Eisco PH0619 User manual
SPECTROMETER STANDARD
CAT NO. PH0619
Instruction Manual
Standard Spectrometer
Introduction:
It is an inexpensive spectrometer having good performance with which the composition of
light can be examined and refractive index of a transparent solid or liquid measured. The
essential parts are as follows:
a) Collimator : It consists of a main tube at the one end of which there is a small draw tube
fitted with a well corrected achromatic convergent lens with f. 1,=178 mm, and the other
end carries an adjustable slit. The draw tube can be moved helically inside the main tube
by hand, in order to place the slit in the focal plane of the lens so as to give parallel rays.
The collimator is mounted on a spring loaded support. The support is integral with the
base.
b) Prism Table : The prism table is supported on a 175 mm. Diameter circular scale
graduated in degrees. The circular scale is rotatable about the central axis and is
provided with a clamping screw. The fully adjustable prism table with three leveling
screws has screwed holes for fixing the prism and grating holders.

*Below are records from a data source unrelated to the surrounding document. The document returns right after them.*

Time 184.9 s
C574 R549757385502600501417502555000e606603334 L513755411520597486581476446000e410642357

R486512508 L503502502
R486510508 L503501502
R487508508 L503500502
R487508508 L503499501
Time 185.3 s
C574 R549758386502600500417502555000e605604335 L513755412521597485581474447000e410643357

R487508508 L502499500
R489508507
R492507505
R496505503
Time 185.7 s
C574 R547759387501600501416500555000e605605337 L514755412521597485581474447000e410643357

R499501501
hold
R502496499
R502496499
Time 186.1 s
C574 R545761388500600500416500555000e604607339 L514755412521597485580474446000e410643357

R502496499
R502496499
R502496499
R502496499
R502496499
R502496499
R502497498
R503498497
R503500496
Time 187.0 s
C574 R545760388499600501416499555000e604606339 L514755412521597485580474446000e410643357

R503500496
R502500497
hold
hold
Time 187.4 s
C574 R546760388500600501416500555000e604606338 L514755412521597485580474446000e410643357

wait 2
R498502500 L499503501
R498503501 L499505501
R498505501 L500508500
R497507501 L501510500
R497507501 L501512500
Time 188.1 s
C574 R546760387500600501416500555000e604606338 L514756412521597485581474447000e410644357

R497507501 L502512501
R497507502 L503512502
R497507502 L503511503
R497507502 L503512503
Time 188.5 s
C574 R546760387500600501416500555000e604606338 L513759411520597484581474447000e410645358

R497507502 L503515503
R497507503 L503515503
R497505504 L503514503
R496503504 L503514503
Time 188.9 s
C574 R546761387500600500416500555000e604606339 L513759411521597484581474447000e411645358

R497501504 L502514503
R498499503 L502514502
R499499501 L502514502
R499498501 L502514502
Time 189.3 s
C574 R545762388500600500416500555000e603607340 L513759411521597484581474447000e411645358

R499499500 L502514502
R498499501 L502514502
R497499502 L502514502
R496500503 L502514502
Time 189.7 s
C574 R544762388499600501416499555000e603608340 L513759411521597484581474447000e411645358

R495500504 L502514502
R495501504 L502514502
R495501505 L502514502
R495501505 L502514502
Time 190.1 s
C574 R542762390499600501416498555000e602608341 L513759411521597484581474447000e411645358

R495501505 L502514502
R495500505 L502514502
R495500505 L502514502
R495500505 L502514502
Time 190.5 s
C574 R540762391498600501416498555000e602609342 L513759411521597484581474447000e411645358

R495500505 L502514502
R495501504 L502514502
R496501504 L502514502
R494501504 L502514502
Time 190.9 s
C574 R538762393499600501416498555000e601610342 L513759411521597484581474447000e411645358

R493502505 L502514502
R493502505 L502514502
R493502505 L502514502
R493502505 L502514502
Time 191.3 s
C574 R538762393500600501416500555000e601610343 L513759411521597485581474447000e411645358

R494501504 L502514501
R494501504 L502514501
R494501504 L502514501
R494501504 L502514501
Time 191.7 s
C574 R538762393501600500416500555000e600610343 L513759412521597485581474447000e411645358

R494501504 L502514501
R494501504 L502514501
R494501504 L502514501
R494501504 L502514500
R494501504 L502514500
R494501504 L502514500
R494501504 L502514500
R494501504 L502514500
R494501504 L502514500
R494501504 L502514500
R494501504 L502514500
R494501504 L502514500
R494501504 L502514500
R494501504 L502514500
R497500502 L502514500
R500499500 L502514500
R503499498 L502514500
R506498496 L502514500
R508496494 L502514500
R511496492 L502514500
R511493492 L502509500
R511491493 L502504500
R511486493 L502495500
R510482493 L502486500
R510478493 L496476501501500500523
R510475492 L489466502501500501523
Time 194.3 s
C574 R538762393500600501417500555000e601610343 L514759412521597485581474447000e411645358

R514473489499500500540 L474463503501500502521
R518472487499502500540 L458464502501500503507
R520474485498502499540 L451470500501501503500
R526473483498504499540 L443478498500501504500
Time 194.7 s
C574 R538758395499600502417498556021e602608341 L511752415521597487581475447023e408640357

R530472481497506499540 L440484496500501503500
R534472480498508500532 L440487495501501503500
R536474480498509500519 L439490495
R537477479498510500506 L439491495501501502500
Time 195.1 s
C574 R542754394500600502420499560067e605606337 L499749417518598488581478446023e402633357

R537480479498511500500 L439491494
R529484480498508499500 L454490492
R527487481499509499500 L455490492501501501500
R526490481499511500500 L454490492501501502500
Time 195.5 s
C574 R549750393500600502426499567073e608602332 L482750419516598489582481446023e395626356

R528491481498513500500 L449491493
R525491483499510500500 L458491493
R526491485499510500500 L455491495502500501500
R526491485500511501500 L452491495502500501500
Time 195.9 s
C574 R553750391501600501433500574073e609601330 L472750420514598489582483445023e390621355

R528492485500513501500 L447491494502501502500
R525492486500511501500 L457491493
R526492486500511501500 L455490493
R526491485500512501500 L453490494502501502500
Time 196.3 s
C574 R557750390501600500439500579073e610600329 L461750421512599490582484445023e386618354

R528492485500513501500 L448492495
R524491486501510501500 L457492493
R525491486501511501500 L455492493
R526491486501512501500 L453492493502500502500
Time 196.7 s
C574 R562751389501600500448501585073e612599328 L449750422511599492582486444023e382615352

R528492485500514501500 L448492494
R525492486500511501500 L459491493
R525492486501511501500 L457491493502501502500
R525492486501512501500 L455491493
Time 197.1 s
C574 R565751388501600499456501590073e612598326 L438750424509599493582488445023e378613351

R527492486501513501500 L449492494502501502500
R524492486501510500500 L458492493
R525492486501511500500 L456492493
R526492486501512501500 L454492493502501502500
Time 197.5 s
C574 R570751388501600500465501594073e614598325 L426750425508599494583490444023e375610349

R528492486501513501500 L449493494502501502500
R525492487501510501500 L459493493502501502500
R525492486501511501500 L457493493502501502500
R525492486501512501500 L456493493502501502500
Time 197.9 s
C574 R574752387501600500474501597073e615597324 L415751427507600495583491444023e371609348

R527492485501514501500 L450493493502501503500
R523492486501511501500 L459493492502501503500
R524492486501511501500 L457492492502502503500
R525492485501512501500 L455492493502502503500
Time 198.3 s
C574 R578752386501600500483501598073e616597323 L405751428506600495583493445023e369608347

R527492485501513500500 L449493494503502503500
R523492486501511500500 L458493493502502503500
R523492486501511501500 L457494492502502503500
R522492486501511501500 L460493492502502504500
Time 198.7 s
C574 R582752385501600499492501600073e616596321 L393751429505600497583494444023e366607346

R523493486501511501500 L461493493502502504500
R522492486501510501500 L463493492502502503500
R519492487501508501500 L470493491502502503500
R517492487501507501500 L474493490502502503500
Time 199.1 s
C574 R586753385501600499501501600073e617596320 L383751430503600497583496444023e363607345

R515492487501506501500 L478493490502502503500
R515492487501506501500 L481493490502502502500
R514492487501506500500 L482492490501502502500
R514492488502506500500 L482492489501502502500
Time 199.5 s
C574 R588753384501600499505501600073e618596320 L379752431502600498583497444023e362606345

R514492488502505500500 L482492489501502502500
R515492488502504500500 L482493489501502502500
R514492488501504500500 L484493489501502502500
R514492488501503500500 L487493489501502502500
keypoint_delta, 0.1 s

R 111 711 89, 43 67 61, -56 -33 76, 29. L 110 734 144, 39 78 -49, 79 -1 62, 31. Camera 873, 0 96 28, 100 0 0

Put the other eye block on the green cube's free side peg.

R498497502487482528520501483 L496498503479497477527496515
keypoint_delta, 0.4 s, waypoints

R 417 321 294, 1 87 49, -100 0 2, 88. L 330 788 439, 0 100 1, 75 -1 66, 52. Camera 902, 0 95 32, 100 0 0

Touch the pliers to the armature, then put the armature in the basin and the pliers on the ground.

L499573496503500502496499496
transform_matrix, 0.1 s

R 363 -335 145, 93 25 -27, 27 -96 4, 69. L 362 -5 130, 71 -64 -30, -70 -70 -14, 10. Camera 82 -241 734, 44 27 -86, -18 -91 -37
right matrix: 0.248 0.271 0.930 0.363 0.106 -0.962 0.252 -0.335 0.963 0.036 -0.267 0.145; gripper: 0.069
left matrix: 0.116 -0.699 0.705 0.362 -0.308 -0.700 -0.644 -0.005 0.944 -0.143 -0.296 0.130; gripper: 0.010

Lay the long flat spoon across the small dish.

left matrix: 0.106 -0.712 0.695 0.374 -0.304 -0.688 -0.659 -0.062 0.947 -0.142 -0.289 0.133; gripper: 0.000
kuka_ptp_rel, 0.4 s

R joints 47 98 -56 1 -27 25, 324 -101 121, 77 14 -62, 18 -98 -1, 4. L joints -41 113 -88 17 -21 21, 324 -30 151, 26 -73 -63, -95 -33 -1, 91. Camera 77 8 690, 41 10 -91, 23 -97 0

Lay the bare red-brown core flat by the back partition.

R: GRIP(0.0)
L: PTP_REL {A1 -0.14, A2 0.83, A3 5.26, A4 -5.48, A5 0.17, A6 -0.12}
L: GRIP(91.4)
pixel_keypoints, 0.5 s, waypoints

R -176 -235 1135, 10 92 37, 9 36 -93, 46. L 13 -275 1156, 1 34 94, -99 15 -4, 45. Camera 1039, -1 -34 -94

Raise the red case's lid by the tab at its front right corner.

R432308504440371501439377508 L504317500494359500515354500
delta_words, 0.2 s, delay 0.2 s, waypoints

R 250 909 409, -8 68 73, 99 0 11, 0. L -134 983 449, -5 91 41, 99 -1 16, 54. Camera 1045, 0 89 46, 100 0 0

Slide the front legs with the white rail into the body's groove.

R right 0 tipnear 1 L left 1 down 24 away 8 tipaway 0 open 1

c) Telescope : The telescope is astronomical type consisting of main tube at one end of
which there is draw tube fitted with an achromatic objective, and the other end carries a
Ramsden's eye piece with cross wires. The draw tube can slide inside the main tube
helically by hand. The telescope mounted on heavy bearings can be rotated about the
0
vertical central axis of the scale. A vernier reading to 0.1 is fixed to telescope arm. There
is one clamping screw to fix the telescope and a tangent screw for slow motion of the
telescope.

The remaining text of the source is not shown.